Another true tale of la vie de la bohème by Dan Leo

Illustrated by rhoda penmarq, exclusively for quinnmartinmarq™ productions

This episode sponsored by Husky Boy™ cigarettes

"A cup of coffee and a Husky Boy, and I am off to the races!" – Horace P. Sternwall, author of A Firm Handshake and a Smile: a Gentleman's Guide for Life

for previous story, click here

to begin series, click here





In the meantime and just at this moment the fool people called Addison and the lady called Bubbles tumbled together out of the San Remo Café into the night thick with snow swirling down through the light of the corner streetlamp.

“Fucking hell,” said Bubbles, “look at this shit.”

“I adore the snow,” said Addison. “It reminds me of the Norman Rockwell Christmases I never had as a lad myself, and now I daresay, alas, I shall never have them.”

“Hold on just a minute, Patterson,” said Bubbles. 

They were standing wobbling together in the narrow rectangular shelter of the San Remo’s entrance area, and Bubbles put both of her ungloved hands on Addison's narrow shoulders. 


She stared into his oblivious eyes.

“If you want to kiss me I shan’t object,” said Addison.

“Kiss you?”

“Yes.

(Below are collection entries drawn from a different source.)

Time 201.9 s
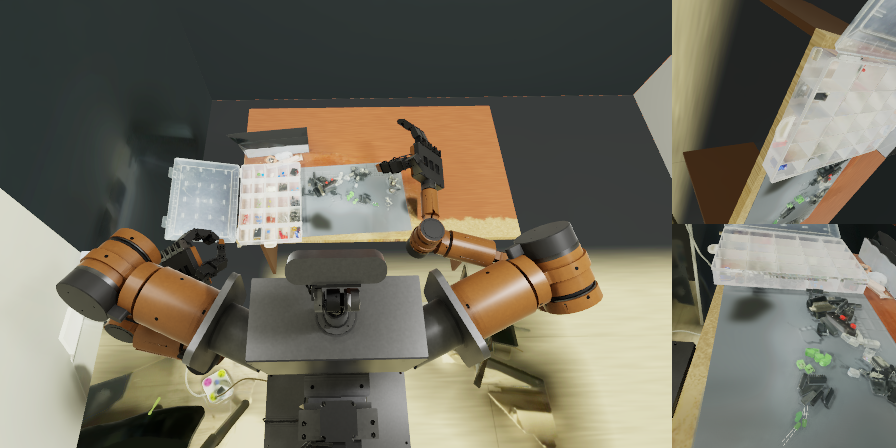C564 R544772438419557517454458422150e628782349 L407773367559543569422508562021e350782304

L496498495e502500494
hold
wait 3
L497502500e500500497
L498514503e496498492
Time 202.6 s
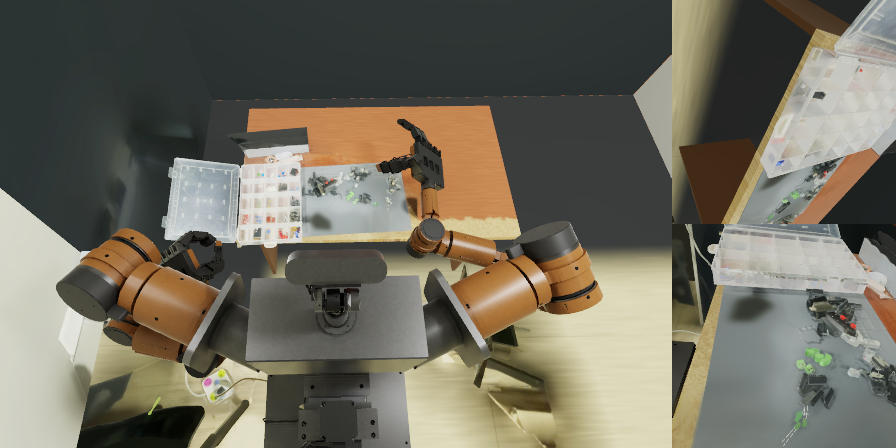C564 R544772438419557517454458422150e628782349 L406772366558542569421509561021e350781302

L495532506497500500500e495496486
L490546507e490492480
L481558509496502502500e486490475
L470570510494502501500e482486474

I mean, gee, Bubbles, how many times have we shared each other’s company? I think it’s obvious by now that there is a mutual attraction.”

“Oh, is it obvious?”


“Yes, I should think so,” said Addison, pulling away her wrists with their remarkably strong hands so that he could more comfortably dig out his crumpled pack of Husky Boys. “Cigarette, darling?”

“What? No, I don’t want one of your Husky Boys. You know I smoke Philip Morrises.”

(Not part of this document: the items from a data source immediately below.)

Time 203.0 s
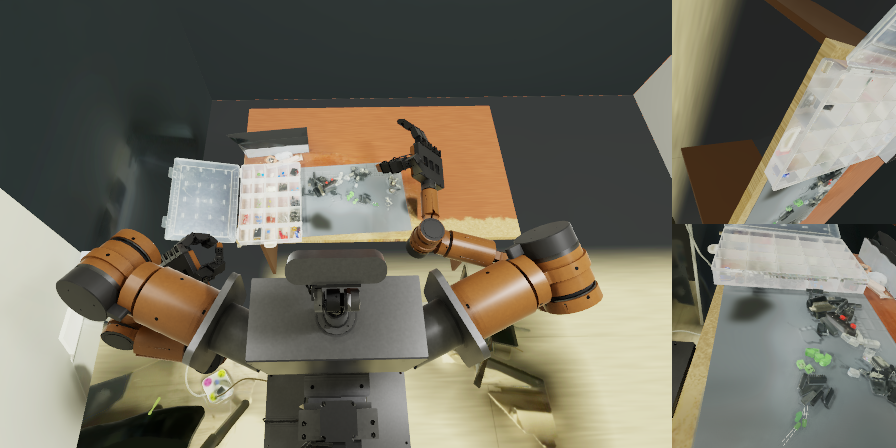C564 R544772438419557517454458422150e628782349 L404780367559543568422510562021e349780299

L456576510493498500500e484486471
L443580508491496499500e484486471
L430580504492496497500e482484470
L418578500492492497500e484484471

“Sorry. You don’t mind terribly if I light up, do you?”

“Go right ahead, Pattinson, and now there's something I want to ask you.”


“An open book am I,” said Addison, lighting up his Husky Boy with a match from one of the seven complimentary San Remo Café matchbooks he had helped himself to from a bowl on the bar top. "Ask away, ma cherie. I have no secrets, at least none worth keeping."

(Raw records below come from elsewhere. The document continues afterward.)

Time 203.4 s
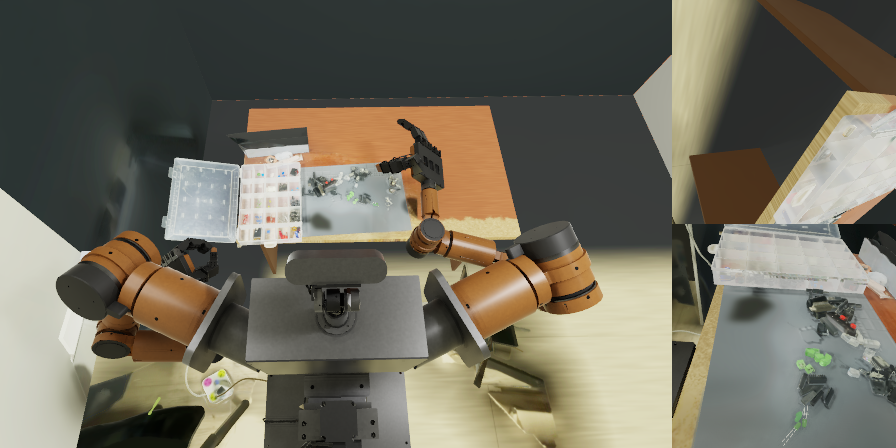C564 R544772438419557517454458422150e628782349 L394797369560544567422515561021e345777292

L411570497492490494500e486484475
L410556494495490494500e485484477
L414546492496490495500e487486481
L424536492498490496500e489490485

“What I want to ask you is this," said Bubbles. "How can you be so gay?”

“I beg your pardon, dearest Bubbles. I am not always gay. I too have my dark moments, nay, even dark hours or entire days.


Why, not so very long ago, I was so overwhelmed by the misery of my life that I walked out to the middle of the Brooklyn Bridge and prepared myself to jump into the icy cold and oh so unforgiving East River.”

“Why didn’t you?” said Bubbles. She had replaced her left hand on Addison's right shoulder, while with her right hand she toyed with the loosened knot of his necktie, his old Andover "school tie", a stained and threadbare memento of those long ago days of youth when he still thought he might not be an utter failure his entire life.

“Well, you’re not going to believe this,” said Addison, and he took a drag of his Husky Boy. He exhaled the smoke into the snowy cold night air. “It was one of those horrible freezing gusty winter days, when the sky is a cloudless arctic blue, and all the hideousness of the city stands out in high relief.”


“Oh, for Christ’s sake, get to the point,” said Bubbles, tugging hard on his necktie.

“Yes, to the point, well, there I was, standing by the guard rail up at the middle of the bridge, and trying to summon up the courage to throw myself over, when suddenly this little old man appeared by my side.”

“A little man?”

“Yes, a shabby little chap who gave his sobriquet as 'Bowery Bert'.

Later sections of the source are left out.